Sin embargo, la mera ausencia de su obsesión no disminuye su celo. Para un fanático, esto solo podría indicar la rectitud de su causa y hacer que fortalezca sus esfuerzos. Encontrar un habitáculo vacío donde deberían haber hallado una serie de reliquias xenos, por ejemplo, podría ser solo el primer paso. El fanático estará convencido de que solo a través de interrogatorios más estrictos pueden ser encontradas. Esto podría llevar a purgar completamente una colmena nivel a nivel, sin importar cuán imposible sea esta tarea, para encontrar las reliquias que el fanático está convencido de que deben existir.

Dentro de un séquito inquisitorial, un fanático puede ser un activo poderoso. Donde otros puede titubear al enfrentarse a abrumadores sectarios o terroríficos demonios, él no puede detenerse y su empuje puede inspirar a otros con su convicción. Cuando los acólitos se enfrentan sin esperanza a una recuperación de datos compleja o ante tentaciones insidiosamente atractivas, un fanático reprende la duda y exhorta a sus compatriotas a hacer lo mismo. Siempre se burla de cualquier signo de laxitud y considera que cualquier cosa que no sea la convicción absoluta es debilidad (y ningún fanático puede tolerar la debilidad). Sin embargo, esto puede conducir a rabiosas persecuciones en la dirección equivocada o ataques fútiles. En algunos casos, los otros miembros del séquito inquisitorial o la partida de guerra podrían tener que controlar o redirigir a un fanático cuando sus acciones no están fomentando los objetivos de su Inquisidor. Esta puede ser una tarea difícil, ya que un fanático a menudo se opone a estos esfuerzos con mayor certeza de que sus creencias son correctas, y redobla sus acciones a pesar de cualquier evidencia que otros puedan ver.

Fanáticos en organizaciones imperialesEditar

Teniendo en cuenta los horrores que acechan en la galaxia, el comportamiento del fanático es común en muchos entornos y organizaciones. En los mundos letales, por ejemplo, solo aquellos con una ardiente e incesante hostilidad hacia la flora y la fauna locales sobreviven para vivir otro día, y en los mundos santuario, un fanático puede compartir su fanatismo con peregrinos y otros adoradores apasionados.
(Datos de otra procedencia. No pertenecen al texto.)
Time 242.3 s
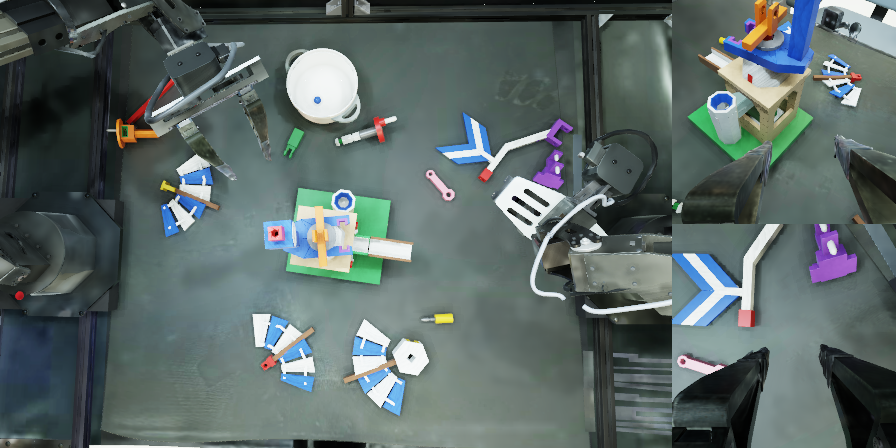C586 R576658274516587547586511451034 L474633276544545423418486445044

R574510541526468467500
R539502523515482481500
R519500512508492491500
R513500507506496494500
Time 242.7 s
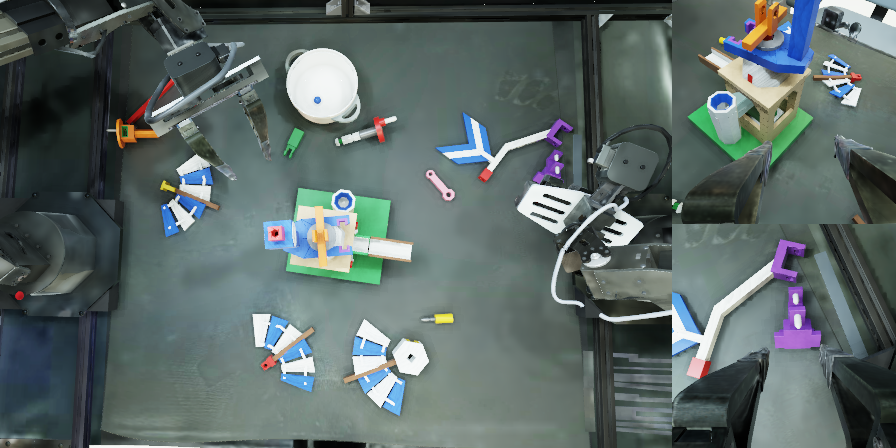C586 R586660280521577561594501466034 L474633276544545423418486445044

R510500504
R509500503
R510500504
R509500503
De hecho, un fanático dentro del Adeptus Ministorum a menudo puede ser bienvenido gracias a sus creencias extremas entre los vehementes oradores y los predicadores portaantorchas que deambulan por muchos mundos en busca de pecadores para quemar. Esto es especialmente cierto para las Adepta Sororitas, donde pocos pueden igualar el odio feroz que las Hermanas de Batalla muestran hacia cualquiera que consideren hereje o la adoración que mantienen hacia el Emperador.
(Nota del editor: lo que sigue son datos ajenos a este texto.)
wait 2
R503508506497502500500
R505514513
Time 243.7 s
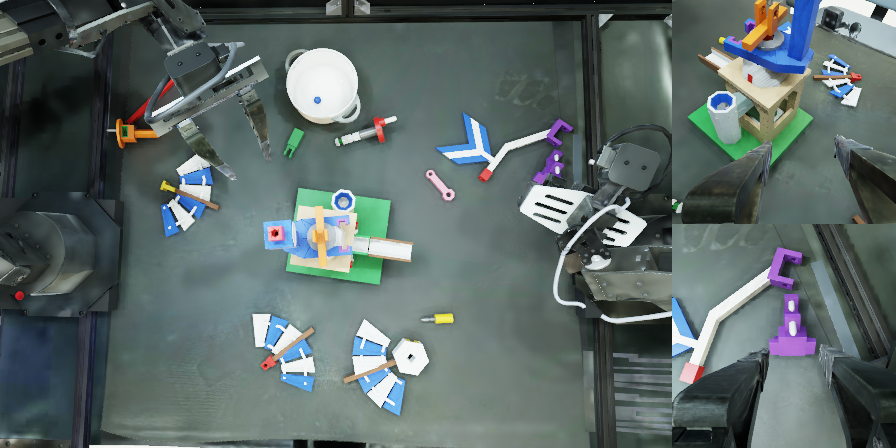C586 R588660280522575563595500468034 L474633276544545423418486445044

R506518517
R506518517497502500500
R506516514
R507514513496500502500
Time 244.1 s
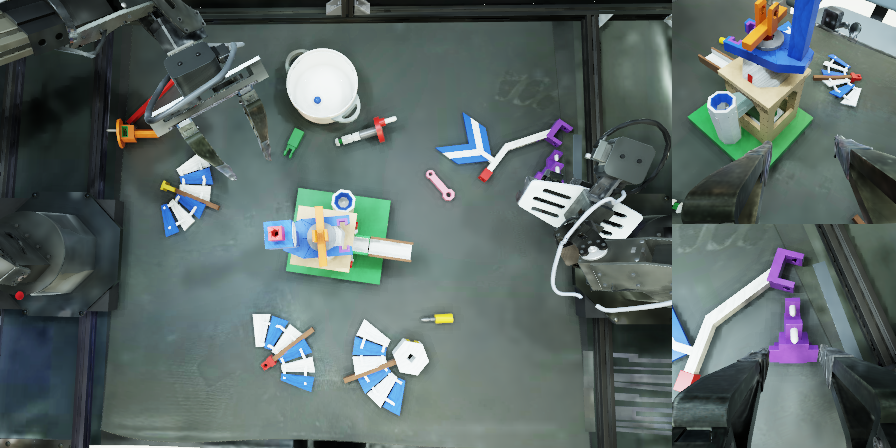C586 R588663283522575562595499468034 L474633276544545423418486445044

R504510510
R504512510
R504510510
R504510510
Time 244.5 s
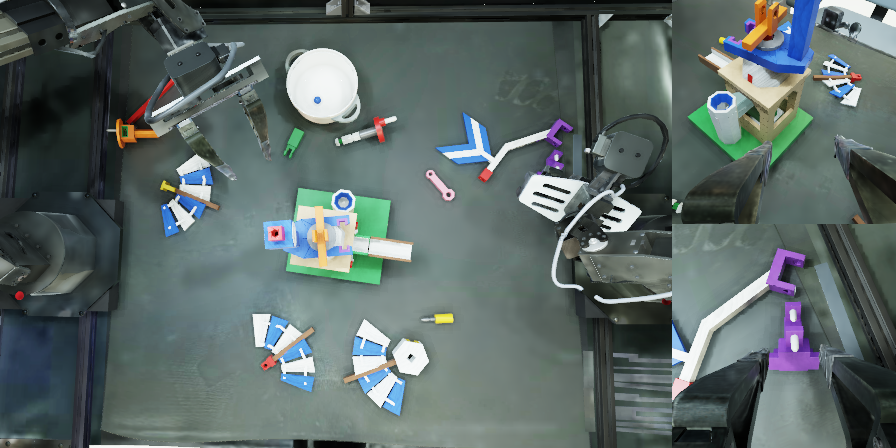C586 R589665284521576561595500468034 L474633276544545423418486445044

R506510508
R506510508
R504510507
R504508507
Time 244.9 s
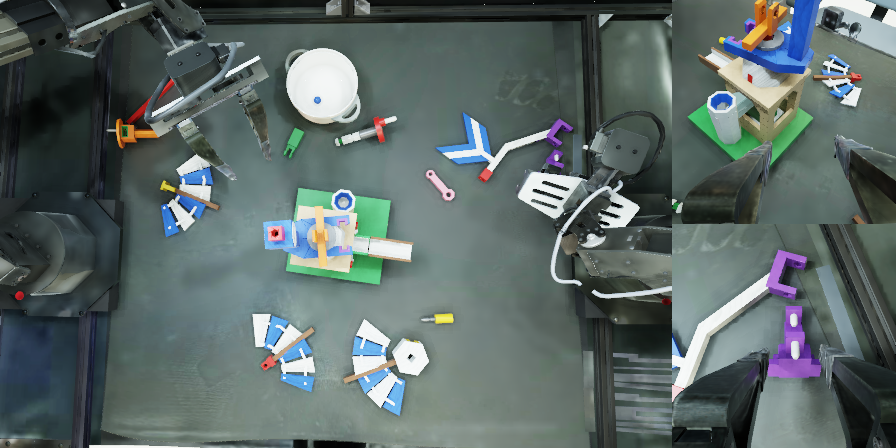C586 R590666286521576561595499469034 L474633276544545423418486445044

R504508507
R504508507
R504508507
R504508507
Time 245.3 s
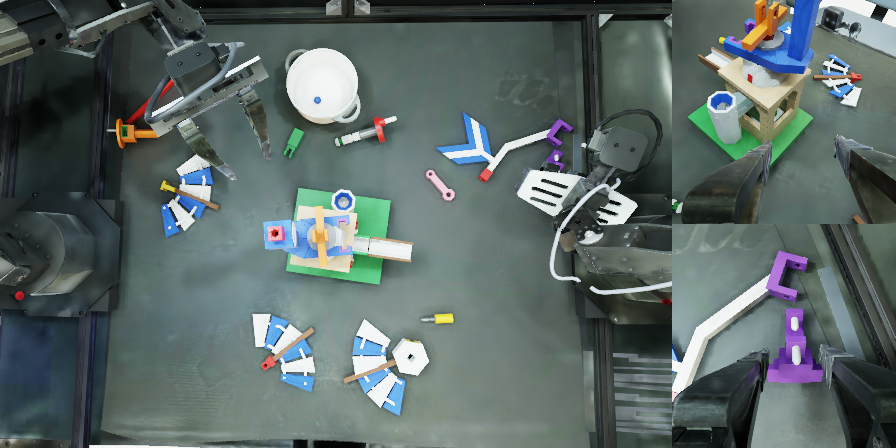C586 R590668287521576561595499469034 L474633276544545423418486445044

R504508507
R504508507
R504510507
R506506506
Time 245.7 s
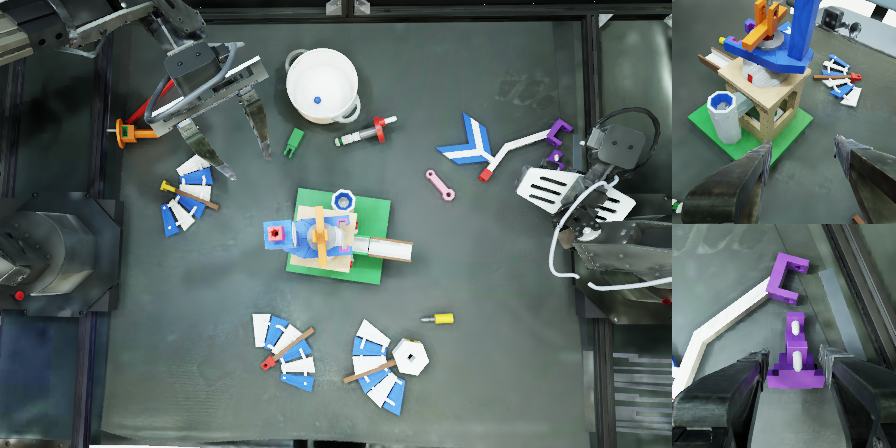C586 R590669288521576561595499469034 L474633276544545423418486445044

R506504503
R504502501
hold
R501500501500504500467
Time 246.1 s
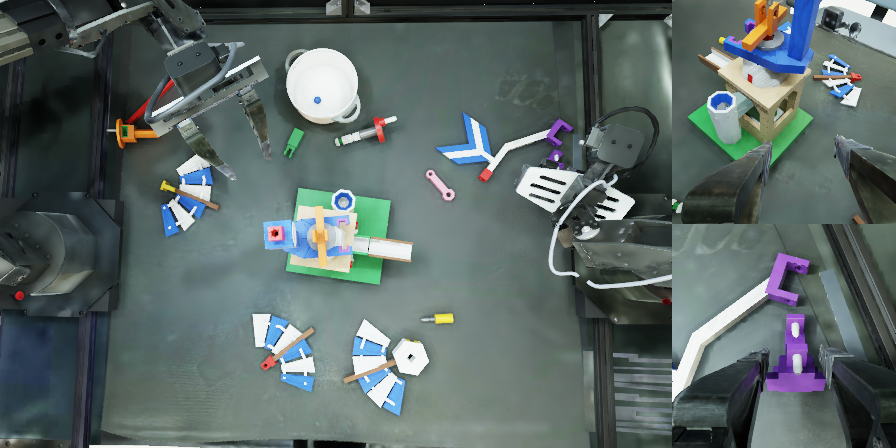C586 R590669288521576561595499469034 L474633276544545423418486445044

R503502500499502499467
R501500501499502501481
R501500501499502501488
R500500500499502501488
Aunque la mayoría asumiría evidencias de fanatismo y obsesión en respuestas emocionales, los fanáticos también pueden desarrollarse como Tecnosacerdotes del Adeptus Mechanicus. Las infinitas vías de investigación y estudio permiten un pensamiento y una actividad enfocados de forma concentrada, desde la búsqueda de fragmentos de plantillas de construcción estándar hasta la revelación de los secretos de la mente enjambre tiránida. No hay un área en la que un fanático del Adeptus Mechanicus no pueda sumergir todo su ser, aumentada además a través de la marca engrammática u otros refuerzos electro-craneales. Lleno de la certeza en el Omnissiah, un fanático podría pasar su vida enterrado profundamente dentro de una bóveda de datos investigando la Era Oscura de la Tecnología o viajar más allá de las fronteras del espacio Imperial en busca de reliquias arqueotecnológicas, en todos los casos seguro de que su búsqueda es digna y suspenderla es impensable.
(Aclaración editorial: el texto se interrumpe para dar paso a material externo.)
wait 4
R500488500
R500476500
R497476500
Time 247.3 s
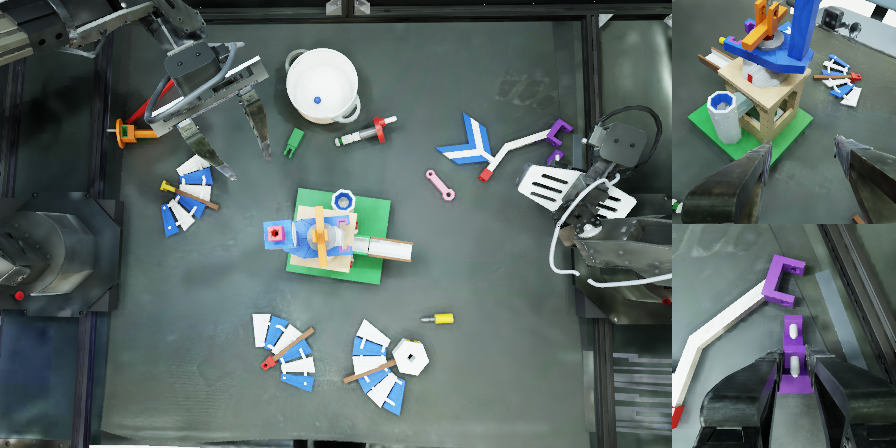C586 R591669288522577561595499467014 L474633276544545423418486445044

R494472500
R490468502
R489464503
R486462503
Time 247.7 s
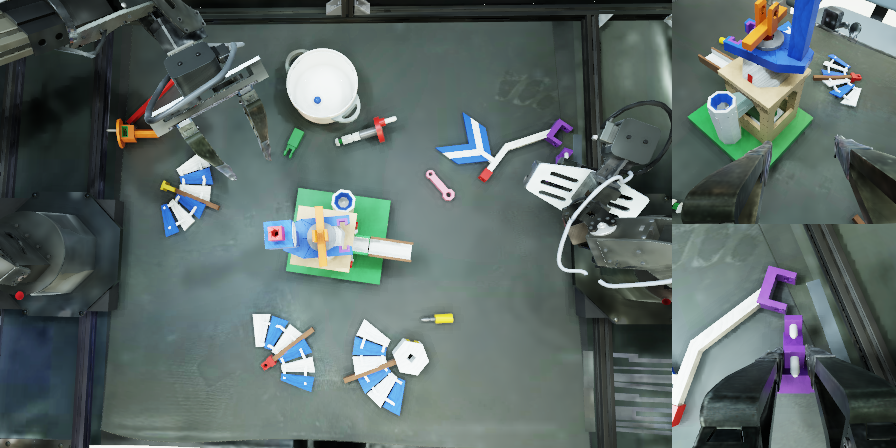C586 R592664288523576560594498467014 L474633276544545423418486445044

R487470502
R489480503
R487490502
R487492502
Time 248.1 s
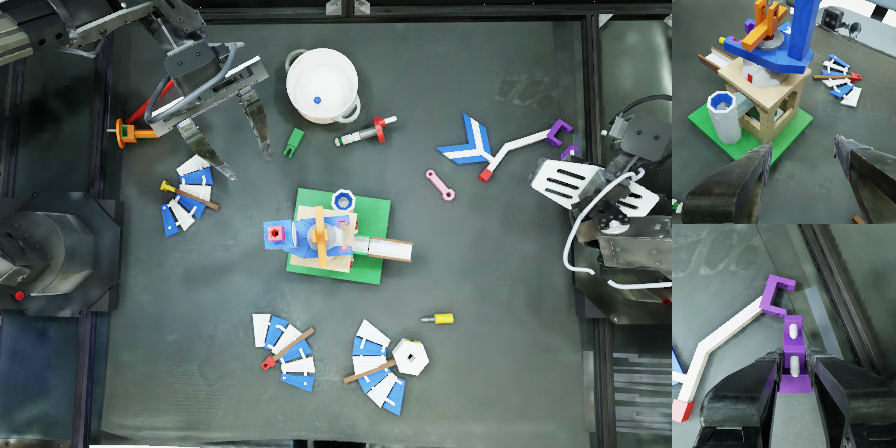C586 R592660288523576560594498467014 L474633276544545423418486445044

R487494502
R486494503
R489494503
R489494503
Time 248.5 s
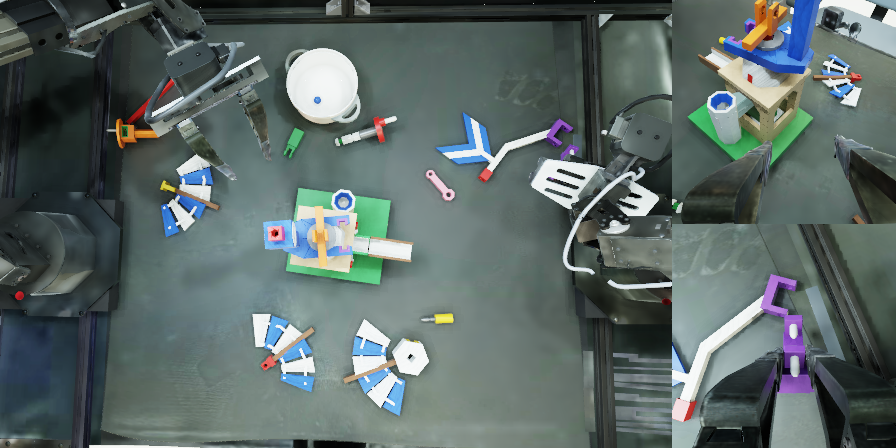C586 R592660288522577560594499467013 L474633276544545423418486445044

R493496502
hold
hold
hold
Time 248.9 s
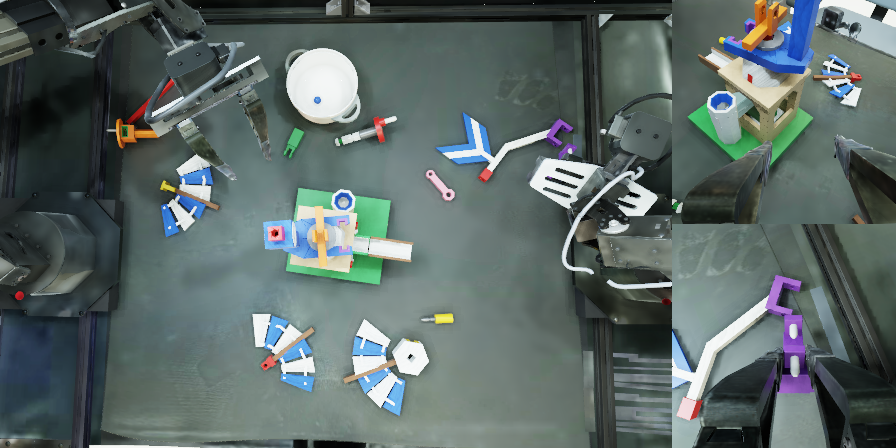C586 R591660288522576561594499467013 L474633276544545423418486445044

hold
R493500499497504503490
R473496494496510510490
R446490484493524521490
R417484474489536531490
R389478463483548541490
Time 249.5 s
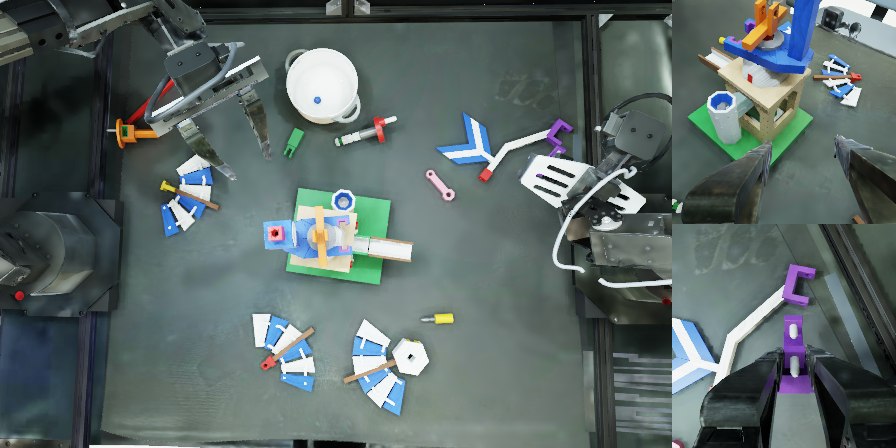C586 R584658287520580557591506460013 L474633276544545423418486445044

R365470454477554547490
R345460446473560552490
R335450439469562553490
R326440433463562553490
Tampoco es raro que un fanático se realice verdaderamente como miembro del Adeptus Arbites. Se espera que todos los arbitradores, desde los rangos más bajos que patrullan los hábitats cubiertos de escoria hasta los severos jueces que supervisan mundos enteros, tengan una dedicación extrema a las leyes del Emperador. Independientemente de las circunstancias o incluso del grado de la ofensa, un fanático perseguiría sin cesar al culpable sin importar el daño colateral o las lesiones ocasionadas a otros. Castigar a los culpables es todo lo que importa, y cualquier cosa menos es debilitar las leyes que mantienen el Imperio unido.